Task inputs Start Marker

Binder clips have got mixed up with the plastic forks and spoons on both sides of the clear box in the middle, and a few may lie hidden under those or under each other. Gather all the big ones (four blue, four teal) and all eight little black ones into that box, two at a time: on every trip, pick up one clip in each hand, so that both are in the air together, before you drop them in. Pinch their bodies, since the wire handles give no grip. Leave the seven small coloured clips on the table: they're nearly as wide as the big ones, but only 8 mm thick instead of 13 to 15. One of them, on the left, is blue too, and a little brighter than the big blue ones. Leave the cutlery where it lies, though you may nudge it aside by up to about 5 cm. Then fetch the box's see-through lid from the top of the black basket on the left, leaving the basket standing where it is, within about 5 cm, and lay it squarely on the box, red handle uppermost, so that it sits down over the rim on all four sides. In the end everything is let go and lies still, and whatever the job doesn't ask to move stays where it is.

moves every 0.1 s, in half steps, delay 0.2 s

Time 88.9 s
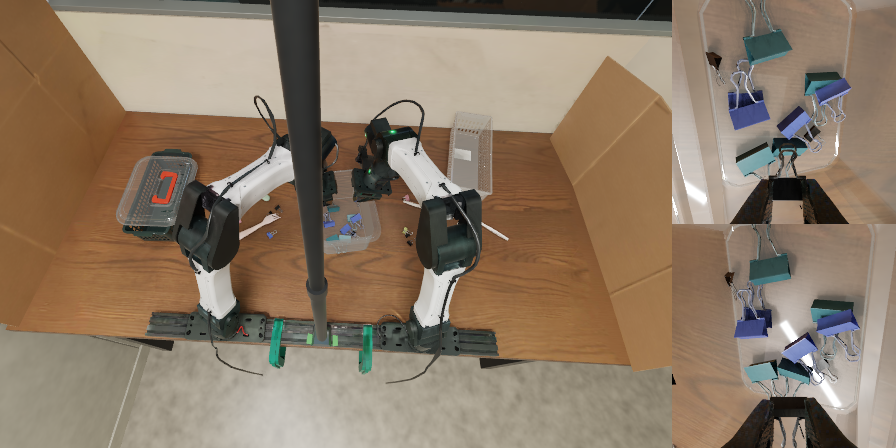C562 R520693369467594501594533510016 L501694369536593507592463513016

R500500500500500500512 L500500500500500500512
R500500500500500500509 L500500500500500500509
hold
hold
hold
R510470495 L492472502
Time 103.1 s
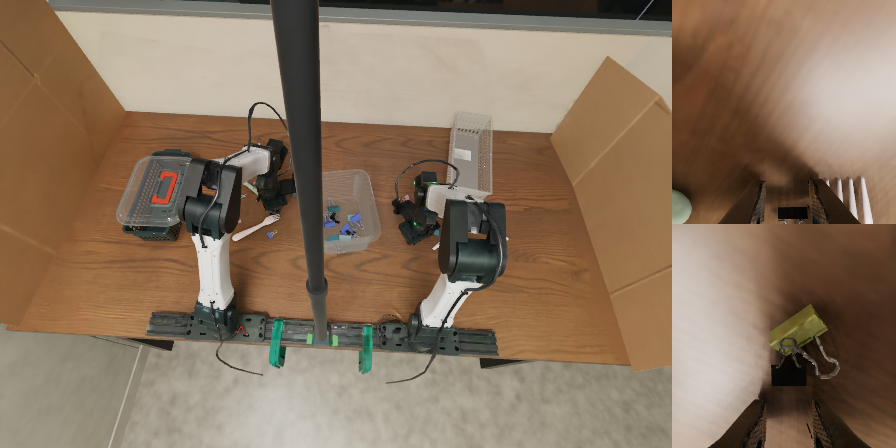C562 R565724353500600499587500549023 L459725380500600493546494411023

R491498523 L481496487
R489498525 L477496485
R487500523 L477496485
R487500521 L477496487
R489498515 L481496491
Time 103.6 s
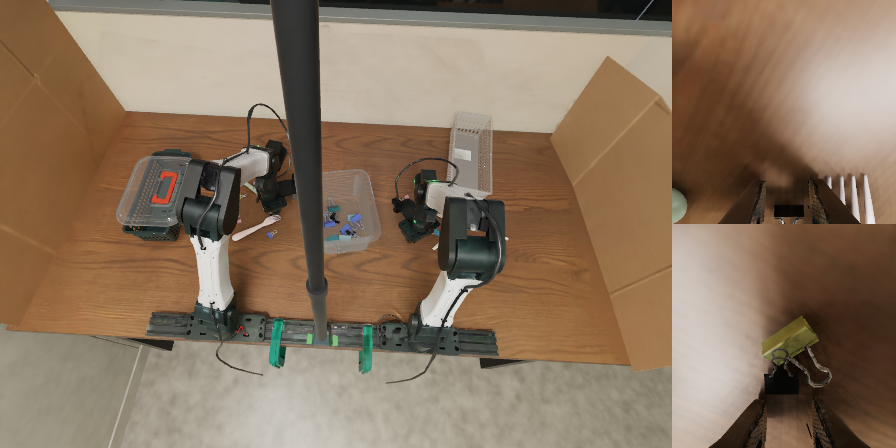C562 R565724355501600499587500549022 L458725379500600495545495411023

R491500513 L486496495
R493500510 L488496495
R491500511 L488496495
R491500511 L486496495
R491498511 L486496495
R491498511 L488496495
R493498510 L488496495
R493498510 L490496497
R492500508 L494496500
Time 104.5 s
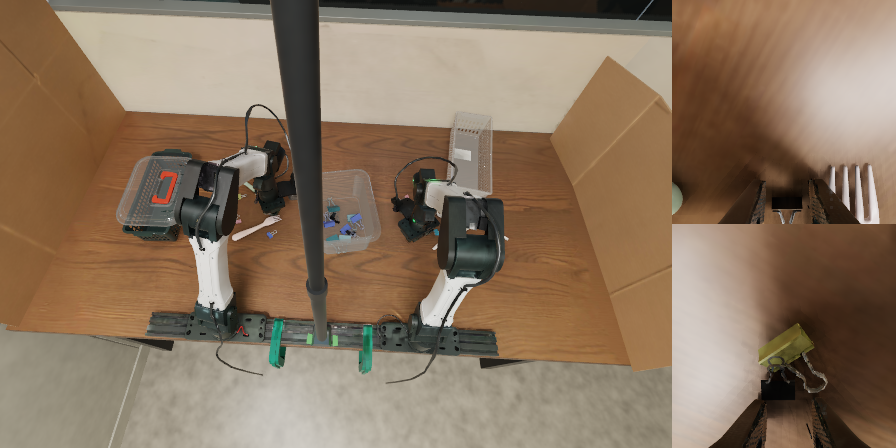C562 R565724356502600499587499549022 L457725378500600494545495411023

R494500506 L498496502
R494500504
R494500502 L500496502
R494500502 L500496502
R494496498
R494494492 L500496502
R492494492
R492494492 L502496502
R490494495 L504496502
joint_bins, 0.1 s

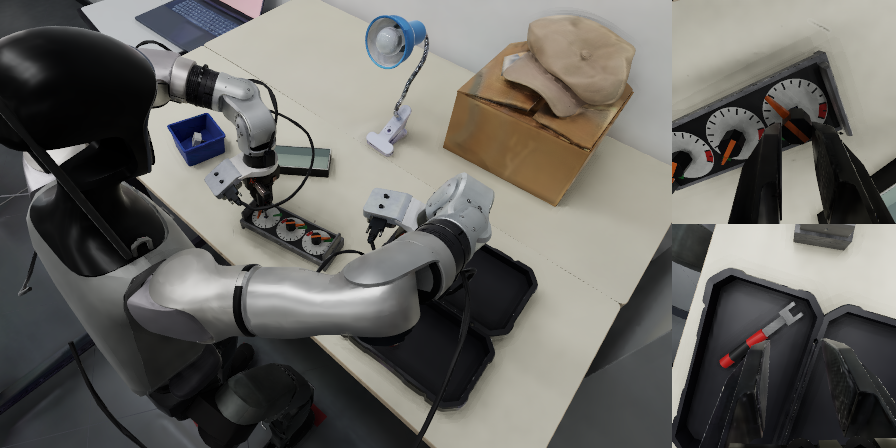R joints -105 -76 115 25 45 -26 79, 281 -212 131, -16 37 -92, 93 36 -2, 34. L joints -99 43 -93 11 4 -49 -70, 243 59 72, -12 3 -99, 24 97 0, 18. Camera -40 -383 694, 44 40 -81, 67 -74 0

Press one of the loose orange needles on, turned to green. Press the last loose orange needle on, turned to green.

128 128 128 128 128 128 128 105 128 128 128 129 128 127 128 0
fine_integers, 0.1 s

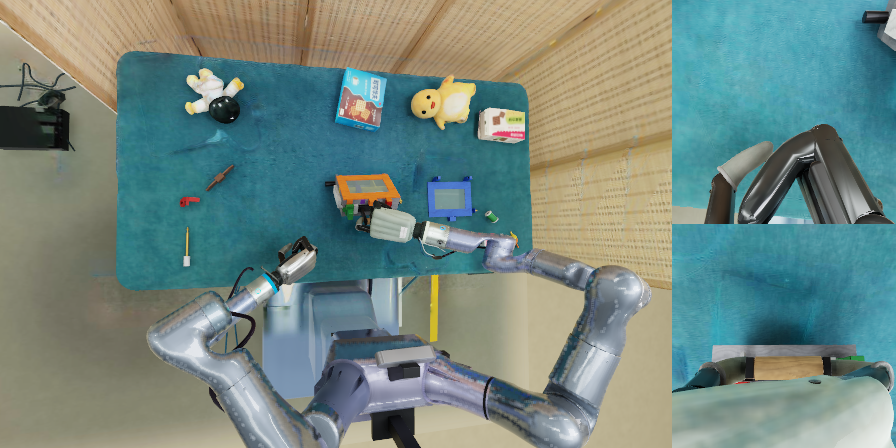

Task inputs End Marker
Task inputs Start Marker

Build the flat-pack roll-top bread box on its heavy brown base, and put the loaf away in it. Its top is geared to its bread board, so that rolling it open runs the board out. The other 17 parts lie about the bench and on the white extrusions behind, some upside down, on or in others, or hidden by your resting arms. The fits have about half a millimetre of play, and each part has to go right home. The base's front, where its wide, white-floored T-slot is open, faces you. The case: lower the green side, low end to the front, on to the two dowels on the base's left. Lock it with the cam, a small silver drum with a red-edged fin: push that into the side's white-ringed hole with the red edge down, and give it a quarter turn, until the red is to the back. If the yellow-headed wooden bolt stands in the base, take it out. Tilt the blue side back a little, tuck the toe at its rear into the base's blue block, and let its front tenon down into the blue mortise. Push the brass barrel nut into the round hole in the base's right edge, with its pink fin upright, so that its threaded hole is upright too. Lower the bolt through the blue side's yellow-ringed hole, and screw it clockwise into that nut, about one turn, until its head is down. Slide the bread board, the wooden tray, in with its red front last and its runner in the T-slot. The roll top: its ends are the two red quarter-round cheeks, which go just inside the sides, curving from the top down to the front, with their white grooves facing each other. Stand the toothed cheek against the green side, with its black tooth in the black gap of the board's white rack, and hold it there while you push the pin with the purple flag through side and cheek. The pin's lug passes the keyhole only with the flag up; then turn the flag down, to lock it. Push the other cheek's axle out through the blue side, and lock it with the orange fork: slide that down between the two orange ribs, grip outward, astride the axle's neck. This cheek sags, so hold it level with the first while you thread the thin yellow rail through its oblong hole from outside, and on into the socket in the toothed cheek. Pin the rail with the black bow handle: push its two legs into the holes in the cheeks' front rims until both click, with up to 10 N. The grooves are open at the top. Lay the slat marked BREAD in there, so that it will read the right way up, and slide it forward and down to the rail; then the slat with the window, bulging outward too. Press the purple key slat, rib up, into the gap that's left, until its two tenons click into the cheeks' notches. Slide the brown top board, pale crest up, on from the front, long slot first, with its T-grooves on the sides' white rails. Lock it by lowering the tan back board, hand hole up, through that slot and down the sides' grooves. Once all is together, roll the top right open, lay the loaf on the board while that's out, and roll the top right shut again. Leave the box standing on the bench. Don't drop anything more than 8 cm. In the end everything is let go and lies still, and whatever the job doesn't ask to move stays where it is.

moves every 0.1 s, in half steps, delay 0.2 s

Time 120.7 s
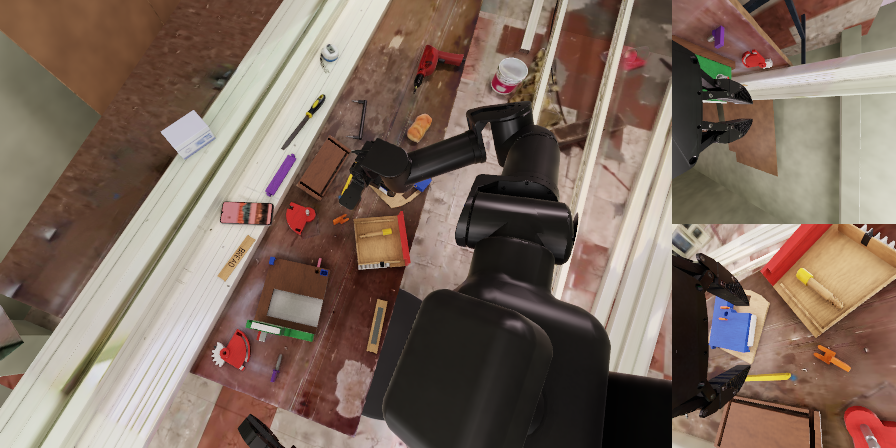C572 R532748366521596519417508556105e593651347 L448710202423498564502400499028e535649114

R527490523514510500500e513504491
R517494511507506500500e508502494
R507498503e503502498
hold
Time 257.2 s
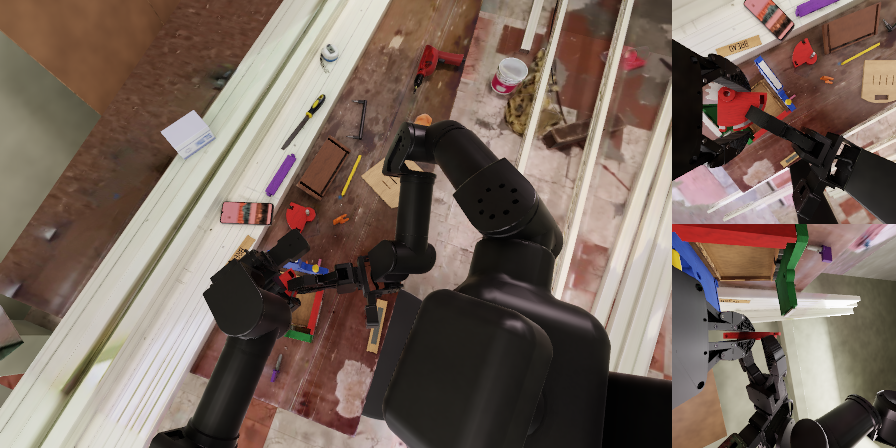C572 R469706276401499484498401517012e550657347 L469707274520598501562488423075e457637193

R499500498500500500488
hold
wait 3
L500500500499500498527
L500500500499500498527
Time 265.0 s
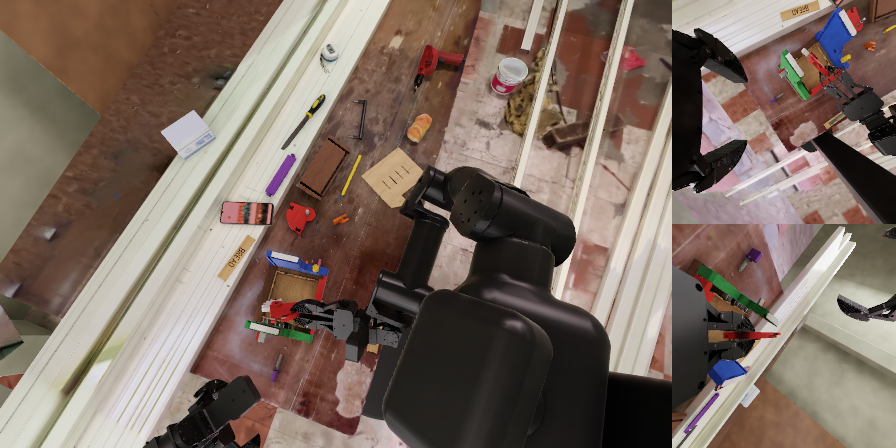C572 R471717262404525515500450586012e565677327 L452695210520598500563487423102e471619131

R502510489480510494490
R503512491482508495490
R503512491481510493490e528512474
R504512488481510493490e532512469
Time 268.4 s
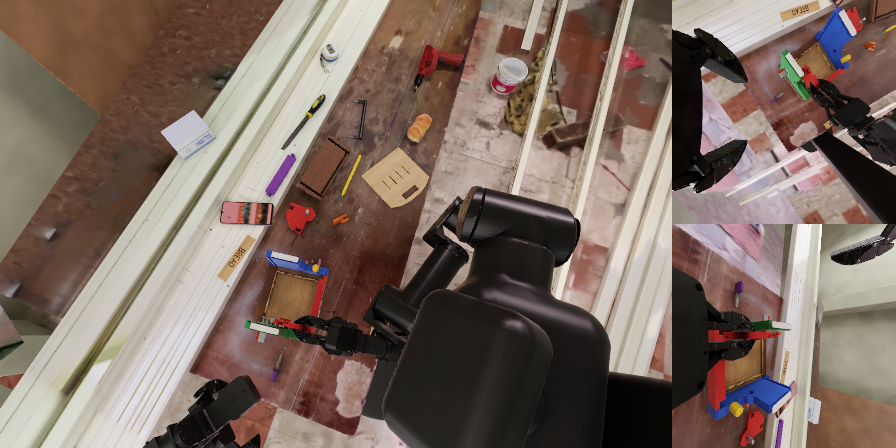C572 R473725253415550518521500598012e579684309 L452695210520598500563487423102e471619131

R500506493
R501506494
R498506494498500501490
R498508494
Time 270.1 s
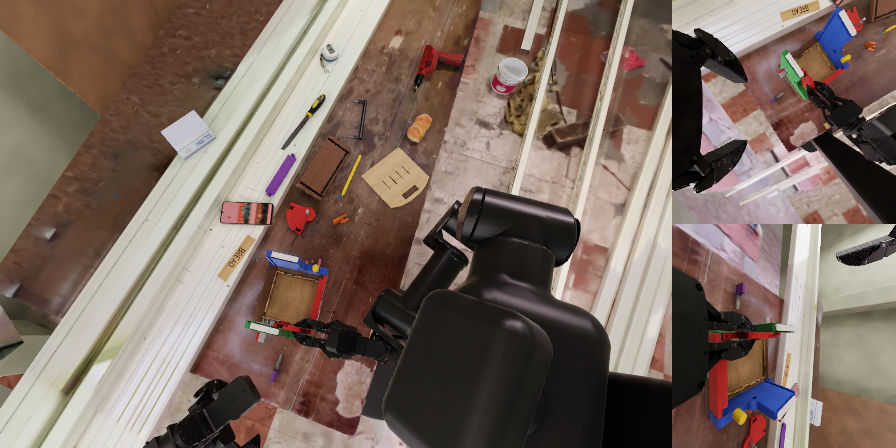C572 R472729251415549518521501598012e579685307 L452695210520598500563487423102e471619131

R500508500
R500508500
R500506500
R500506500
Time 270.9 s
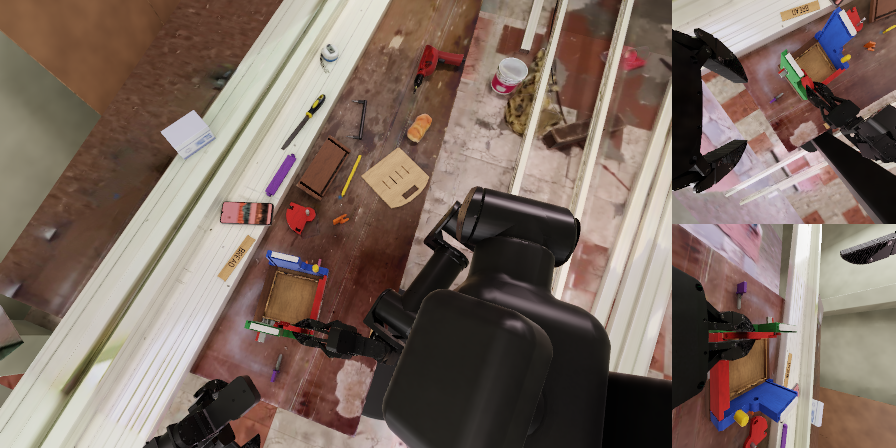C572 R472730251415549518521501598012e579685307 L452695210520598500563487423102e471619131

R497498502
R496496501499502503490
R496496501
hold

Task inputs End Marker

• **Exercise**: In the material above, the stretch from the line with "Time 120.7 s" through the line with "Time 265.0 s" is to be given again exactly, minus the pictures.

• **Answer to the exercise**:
Time 120.7 s
C572 R532748366521596519417508556105e593651347 L448710202423498564502400499028e535649114

R527490523514510500500e513504491
R517494511507506500500e508502494
R507498503e503502498
hold
Time 257.2 s
C572 R469706276401499484498401517012e550657347 L469707274520598501562488423075e457637193

R499500498500500500488
hold
wait 3
L500500500499500498527
L500500500499500498527
Time 265.0 s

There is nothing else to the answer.